Yes, we could move ports, exit policies, and the version line into the
microdescriptor.
We could also dump the descriptor digest and timestamp-of-descriptor
as well.
Both of these steps involve breaking the consensus for current clients,
though (you can't do them until all clients are using microdescriptors),
so I didn't discuss them in this proposal.
We might want to think at some point about teaching clients to handle
consensus status lines that are missing these entries. I think that
can be done in a separate (related) proposal. But we should still do
it reasonably soon, or that will be the reason why we can't dump these
elements from the consensus.
> [...]
> > 3.1.2. Computing consensus for microdescriptor-elements and "m" lines
> [...]
> > It would be nice to have a more foolproof way to agree on what
> > microdescriptor hash each authority should vote for, so we can avoid
> > missing "m" lines. Just switching to a new consensus-method each time
> > we change the set of microdescriptor-elements won't help though, since
> > each authority will still have to decide what hash to vote for before
> > knowing what consensus-method will be used.
> >
> > Here's one way we could do it. Each vote / consensus includes
> > the microdescriptor-elements that were used to compute the hashes,
> > and also a preferred-microdescriptor-elements set. If an authority
> > has a consensus from the previous period, then it should use the
> > consensus preferred-microdescriptor-elements when computing its votes
> > for microdescriptor-elements and the appropriate hashes in the upcoming
> > period. (If it has no previous consensus, then it just writes its
> > own preferences in both lines.)
>
> Here's a way that recovers a little more gracefully from
> desynchronization. The vote could include two sets at most: the one
> you would like to use, and the one that was used in the most recent
> consensus you have. You include m-lines for both. If either set
> wins, your m-lines influence the consensus.
>
> (If your favorite set is the one that the last consensus lists, you
> wouldn't include duplicate m-lines.)
Fine with me. I think desync will be rare, so either of the approaches
should be fine. Whatever is easiest to code and maintain.
> > 3.2. Directory mirrors serve microdescriptors
> >
> > Directory mirrors should then read the microdescriptor-elements line
> > from the consensus, and learn how to answer requests. (Directory mirrors
> > continue to serve normal relay descriptors too, a) to serve old clients
> > and b) to be able to construct microdescriptors on the fly.)
>
> Advantages for "Authorities build microdescriptors":
> + We have more flexibility about what the microdescriptors can
> contain. For instance, they can't include the equivalent of the
> "p" lines in the current consensus format, even though those need
> to be calculated from exit policies, and are not simple copies.

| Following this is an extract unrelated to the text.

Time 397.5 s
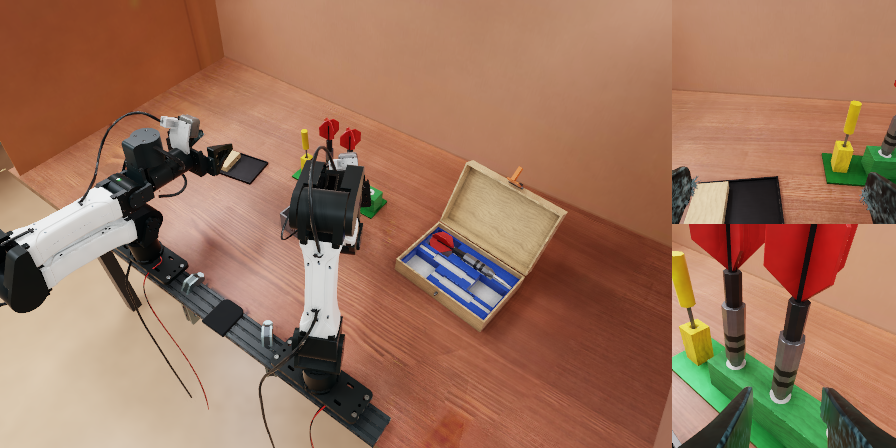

> This is especially important if our goal is to shift stable info
> into the microdescriptors in order to keep consensuses small
> while making clients download descriptors less.
>
> That's 3 advantages for "Caches build", and only 1 for "Authorities
> build", but I think that the advantage of "authorities build" is much
> bigger. It lets us consider things like the exit-ports line, binary
> packing of onion keys [not actually a win, but the next thing could
> be], and so on. What do you think?
Agreed, I think that is better.
Can we just have authorities make microdescriptors available with the
same interface that mirrors make them available? I think so.
> > The microdescriptors with hashes <D1>,<D2>,<D3> should be available at:
> > http://<hostname>/tor/micro/d/<D1>+<D2>+<D3>.z
>
> This implies that unless the mirror knows the microdescriptors for
> every router in the last two or three consensuses, the client is out of
> luck. Thus, the mirror must have kept track of the fields listed for
> microdescriptors in all the live consensuses. So be it.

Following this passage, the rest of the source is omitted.